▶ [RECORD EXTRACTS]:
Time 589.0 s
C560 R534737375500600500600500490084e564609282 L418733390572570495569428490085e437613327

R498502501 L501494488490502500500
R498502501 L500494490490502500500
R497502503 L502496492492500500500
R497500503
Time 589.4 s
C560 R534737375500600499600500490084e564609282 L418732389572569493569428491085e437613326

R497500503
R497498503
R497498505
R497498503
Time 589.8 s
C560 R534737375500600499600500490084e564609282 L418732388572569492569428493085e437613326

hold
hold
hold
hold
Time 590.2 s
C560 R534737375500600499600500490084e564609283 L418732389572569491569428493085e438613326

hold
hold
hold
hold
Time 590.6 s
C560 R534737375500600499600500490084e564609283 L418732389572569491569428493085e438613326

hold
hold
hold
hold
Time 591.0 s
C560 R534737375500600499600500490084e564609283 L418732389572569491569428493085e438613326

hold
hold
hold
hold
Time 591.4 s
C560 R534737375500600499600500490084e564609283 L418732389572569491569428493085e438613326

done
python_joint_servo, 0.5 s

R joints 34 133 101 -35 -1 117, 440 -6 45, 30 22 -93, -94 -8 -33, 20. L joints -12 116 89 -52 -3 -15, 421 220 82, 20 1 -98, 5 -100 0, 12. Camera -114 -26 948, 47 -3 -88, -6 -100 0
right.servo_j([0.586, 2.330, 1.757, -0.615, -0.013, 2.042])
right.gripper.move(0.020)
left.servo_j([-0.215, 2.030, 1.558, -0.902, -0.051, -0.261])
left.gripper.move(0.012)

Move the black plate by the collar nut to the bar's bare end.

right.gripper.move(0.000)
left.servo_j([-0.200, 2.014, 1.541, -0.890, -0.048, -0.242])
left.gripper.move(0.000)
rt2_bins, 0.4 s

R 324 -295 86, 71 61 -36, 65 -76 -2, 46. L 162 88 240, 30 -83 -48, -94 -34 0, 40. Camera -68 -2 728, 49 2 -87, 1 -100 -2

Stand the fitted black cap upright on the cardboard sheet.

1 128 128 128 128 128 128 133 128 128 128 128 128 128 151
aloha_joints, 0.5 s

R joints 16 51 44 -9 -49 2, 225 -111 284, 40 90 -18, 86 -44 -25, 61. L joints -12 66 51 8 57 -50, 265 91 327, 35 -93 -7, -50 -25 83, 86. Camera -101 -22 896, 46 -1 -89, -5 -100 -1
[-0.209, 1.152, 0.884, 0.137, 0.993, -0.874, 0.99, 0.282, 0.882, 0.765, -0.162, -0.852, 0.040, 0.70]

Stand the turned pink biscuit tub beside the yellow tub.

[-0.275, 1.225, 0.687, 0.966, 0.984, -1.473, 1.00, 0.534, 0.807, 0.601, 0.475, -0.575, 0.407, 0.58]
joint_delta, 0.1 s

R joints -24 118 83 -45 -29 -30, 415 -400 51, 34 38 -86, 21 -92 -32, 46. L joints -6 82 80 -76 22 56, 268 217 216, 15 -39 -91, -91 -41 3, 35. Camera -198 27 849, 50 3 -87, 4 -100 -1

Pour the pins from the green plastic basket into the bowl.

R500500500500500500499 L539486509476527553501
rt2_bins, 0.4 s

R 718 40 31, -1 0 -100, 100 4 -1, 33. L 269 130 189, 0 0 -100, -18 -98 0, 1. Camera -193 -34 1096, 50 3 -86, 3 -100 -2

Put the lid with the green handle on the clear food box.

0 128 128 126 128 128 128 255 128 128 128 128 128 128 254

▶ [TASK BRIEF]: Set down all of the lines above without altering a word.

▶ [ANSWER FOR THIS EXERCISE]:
Time 589.0 s
C560 R534737375500600500600500490084e564609282 L418733390572570495569428490085e437613327

R498502501 L501494488490502500500
R498502501 L500494490490502500500
R497502503 L502496492492500500500
R497500503
Time 589.4 s
C560 R534737375500600499600500490084e564609282 L418732389572569493569428491085e437613326

R497500503
R497498503
R497498505
R497498503
Time 589.8 s
C560 R534737375500600499600500490084e564609282 L418732388572569492569428493085e437613326

hold
hold
hold
hold
Time 590.2 s
C560 R534737375500600499600500490084e564609283 L418732389572569491569428493085e438613326

hold
hold
hold
hold
Time 590.6 s
C560 R534737375500600499600500490084e564609283 L418732389572569491569428493085e438613326

hold
hold
hold
hold
Time 591.0 s
C560 R534737375500600499600500490084e564609283 L418732389572569491569428493085e438613326

hold
hold
hold
hold
Time 591.4 s
C560 R534737375500600499600500490084e564609283 L418732389572569491569428493085e438613326

done
python_joint_servo, 0.5 s

R joints 34 133 101 -35 -1 117, 440 -6 45, 30 22 -93, -94 -8 -33, 20. L joints -12 116 89 -52 -3 -15, 421 220 82, 20 1 -98, 5 -100 0, 12. Camera -114 -26 948, 47 -3 -88, -6 -100 0
right.servo_j([0.586, 2.330, 1.757, -0.615, -0.013, 2.042])
right.gripper.move(0.020)
left.servo_j([-0.215, 2.030, 1.558, -0.902, -0.051, -0.261])
left.gripper.move(0.012)

Move the black plate by the collar nut to the bar's bare end.

right.gripper.move(0.000)
left.servo_j([-0.200, 2.014, 1.541, -0.890, -0.048, -0.242])
left.gripper.move(0.000)
rt2_bins, 0.4 s

R 324 -295 86, 71 61 -36, 65 -76 -2, 46. L 162 88 240, 30 -83 -48, -94 -34 0, 40. Camera -68 -2 728, 49 2 -87, 1 -100 -2

Stand the fitted black cap upright on the cardboard sheet.

1 128 128 128 128 128 128 133 128 128 128 128 128 128 151
aloha_joints, 0.5 s

R joints 16 51 44 -9 -49 2, 225 -111 284, 40 90 -18, 86 -44 -25, 61. L joints -12 66 51 8 57 -50, 265 91 327, 35 -93 -7, -50 -25 83, 86. Camera -101 -22 896, 46 -1 -89, -5 -100 -1
[-0.209, 1.152, 0.884, 0.137, 0.993, -0.874, 0.99, 0.282, 0.882, 0.765, -0.162, -0.852, 0.040, 0.70]

Stand the turned pink biscuit tub beside the yellow tub.

[-0.275, 1.225, 0.687, 0.966, 0.984, -1.473, 1.00, 0.534, 0.807, 0.601, 0.475, -0.575, 0.407, 0.58]
joint_delta, 0.1 s

R joints -24 118 83 -45 -29 -30, 415 -400 51, 34 38 -86, 21 -92 -32, 46. L joints -6 82 80 -76 22 56, 268 217 216, 15 -39 -91, -91 -41 3, 35. Camera -198 27 849, 50 3 -87, 4 -100 -1

Pour the pins from the green plastic basket into the bowl.

R500500500500500500499 L539486509476527553501
rt2_bins, 0.4 s

R 718 40 31, -1 0 -100, 100 4 -1, 33. L 269 130 189, 0 0 -100, -18 -98 0, 1. Camera -193 -34 1096, 50 3 -86, 3 -100 -2

Put the lid with the green handle on the clear food box.

0 128 128 126 128 128 128 255 128 128 128 128 128 128 254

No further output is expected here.